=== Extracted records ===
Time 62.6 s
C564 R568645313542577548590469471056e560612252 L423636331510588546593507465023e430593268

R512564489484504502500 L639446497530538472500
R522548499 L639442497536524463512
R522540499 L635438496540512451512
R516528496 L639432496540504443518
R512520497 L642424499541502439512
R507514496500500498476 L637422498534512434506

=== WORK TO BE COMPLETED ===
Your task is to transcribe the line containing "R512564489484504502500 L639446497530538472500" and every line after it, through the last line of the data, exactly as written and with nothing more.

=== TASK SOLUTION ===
R512564489484504502500 L639446497530538472500
R522548499 L639442497536524463512
R522540499 L635438496540512451512
R516528496 L639432496540504443518
R512520497 L642424499541502439512
R507514496500500498476 L637422498534512434506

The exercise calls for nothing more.